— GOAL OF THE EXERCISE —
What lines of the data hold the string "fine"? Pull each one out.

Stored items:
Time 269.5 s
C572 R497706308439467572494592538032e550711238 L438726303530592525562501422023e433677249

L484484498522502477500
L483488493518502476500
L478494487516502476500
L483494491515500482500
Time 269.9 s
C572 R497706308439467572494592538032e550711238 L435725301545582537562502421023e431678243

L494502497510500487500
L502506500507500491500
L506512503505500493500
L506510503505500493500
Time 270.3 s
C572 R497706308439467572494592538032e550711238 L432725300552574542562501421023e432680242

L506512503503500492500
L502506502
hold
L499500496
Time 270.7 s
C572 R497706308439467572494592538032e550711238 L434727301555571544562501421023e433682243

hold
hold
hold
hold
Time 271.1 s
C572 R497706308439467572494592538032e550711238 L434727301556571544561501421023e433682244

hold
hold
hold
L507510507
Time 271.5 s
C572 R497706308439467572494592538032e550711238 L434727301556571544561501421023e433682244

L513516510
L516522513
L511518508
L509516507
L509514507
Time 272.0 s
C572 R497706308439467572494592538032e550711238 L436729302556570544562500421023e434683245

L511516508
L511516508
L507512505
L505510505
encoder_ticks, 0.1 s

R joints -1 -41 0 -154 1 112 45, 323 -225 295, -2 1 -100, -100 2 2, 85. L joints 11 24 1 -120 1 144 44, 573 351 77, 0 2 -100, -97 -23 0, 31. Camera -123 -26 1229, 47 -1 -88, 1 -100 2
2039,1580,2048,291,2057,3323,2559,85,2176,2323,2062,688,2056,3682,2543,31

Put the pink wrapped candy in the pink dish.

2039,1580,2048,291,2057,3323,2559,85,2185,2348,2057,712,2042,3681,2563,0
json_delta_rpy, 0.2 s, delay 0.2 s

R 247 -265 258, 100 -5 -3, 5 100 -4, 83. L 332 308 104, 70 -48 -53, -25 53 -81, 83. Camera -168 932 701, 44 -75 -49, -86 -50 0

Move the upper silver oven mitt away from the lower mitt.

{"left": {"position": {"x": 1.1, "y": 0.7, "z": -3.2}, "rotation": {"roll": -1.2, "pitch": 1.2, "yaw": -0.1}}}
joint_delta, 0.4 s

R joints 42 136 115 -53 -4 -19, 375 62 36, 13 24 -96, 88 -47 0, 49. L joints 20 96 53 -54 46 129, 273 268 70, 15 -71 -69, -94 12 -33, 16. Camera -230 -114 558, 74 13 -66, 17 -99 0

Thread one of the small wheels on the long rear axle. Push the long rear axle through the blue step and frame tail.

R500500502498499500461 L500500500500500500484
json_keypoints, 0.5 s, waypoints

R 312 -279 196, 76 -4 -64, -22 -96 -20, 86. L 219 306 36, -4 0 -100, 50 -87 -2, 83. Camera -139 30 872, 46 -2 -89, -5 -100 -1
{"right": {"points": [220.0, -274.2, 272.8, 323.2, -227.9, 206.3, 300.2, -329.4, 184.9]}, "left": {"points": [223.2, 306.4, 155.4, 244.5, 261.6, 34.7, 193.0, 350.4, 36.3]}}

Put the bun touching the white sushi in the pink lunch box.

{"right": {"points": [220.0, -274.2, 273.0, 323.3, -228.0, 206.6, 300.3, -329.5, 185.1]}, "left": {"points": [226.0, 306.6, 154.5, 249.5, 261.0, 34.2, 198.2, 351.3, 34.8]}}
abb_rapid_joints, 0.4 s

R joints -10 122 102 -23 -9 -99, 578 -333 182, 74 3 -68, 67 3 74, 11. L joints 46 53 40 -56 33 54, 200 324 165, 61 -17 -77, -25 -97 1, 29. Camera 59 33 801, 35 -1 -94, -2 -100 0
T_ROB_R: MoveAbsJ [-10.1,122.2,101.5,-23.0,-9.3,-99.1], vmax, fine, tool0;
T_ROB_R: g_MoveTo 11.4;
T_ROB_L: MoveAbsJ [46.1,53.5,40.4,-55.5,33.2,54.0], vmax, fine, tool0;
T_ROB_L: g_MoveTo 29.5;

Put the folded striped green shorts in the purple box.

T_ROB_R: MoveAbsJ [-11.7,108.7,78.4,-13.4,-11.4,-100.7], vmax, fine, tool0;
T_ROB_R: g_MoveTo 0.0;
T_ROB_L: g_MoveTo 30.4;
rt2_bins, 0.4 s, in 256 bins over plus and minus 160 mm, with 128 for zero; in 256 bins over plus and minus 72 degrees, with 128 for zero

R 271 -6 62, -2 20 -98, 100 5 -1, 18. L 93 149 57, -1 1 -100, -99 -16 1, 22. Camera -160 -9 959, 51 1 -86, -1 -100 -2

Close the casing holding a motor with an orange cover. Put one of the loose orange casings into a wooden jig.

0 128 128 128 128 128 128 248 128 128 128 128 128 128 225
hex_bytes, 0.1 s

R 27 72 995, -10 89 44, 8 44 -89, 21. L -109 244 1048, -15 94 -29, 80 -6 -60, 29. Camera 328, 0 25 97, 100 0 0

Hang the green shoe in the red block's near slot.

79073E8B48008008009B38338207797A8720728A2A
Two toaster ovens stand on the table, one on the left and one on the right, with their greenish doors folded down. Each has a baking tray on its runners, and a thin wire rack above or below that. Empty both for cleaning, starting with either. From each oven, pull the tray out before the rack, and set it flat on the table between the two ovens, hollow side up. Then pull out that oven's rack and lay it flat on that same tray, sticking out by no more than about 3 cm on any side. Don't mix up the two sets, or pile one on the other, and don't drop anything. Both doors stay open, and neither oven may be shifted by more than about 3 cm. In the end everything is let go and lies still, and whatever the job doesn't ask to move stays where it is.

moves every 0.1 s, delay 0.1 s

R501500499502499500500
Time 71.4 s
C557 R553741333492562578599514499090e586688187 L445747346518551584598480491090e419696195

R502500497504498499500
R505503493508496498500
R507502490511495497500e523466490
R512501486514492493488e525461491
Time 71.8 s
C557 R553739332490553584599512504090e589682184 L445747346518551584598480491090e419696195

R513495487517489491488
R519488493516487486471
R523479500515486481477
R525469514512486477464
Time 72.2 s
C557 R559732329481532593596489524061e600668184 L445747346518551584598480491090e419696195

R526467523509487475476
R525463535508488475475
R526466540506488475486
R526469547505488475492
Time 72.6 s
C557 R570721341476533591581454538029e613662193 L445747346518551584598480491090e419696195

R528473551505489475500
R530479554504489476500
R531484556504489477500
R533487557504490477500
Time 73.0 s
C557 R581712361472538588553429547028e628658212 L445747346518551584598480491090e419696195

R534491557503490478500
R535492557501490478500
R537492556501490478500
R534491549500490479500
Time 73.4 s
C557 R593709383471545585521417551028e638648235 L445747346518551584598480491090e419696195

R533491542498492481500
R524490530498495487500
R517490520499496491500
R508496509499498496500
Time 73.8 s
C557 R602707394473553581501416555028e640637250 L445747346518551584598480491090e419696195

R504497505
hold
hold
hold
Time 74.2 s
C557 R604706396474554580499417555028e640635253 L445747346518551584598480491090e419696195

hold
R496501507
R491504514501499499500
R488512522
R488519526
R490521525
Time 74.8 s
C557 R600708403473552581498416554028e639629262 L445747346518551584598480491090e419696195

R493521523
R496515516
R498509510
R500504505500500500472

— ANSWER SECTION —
T_ROB_R: MoveAbsJ [-10.1,122.2,101.5,-23.0,-9.3,-99.1], vmax, fine, tool0;
T_ROB_L: MoveAbsJ [46.1,53.5,40.4,-55.5,33.2,54.0], vmax, fine, tool0;
T_ROB_R: MoveAbsJ [-11.7,108.7,78.4,-13.4,-11.4,-100.7], vmax, fine, tool0;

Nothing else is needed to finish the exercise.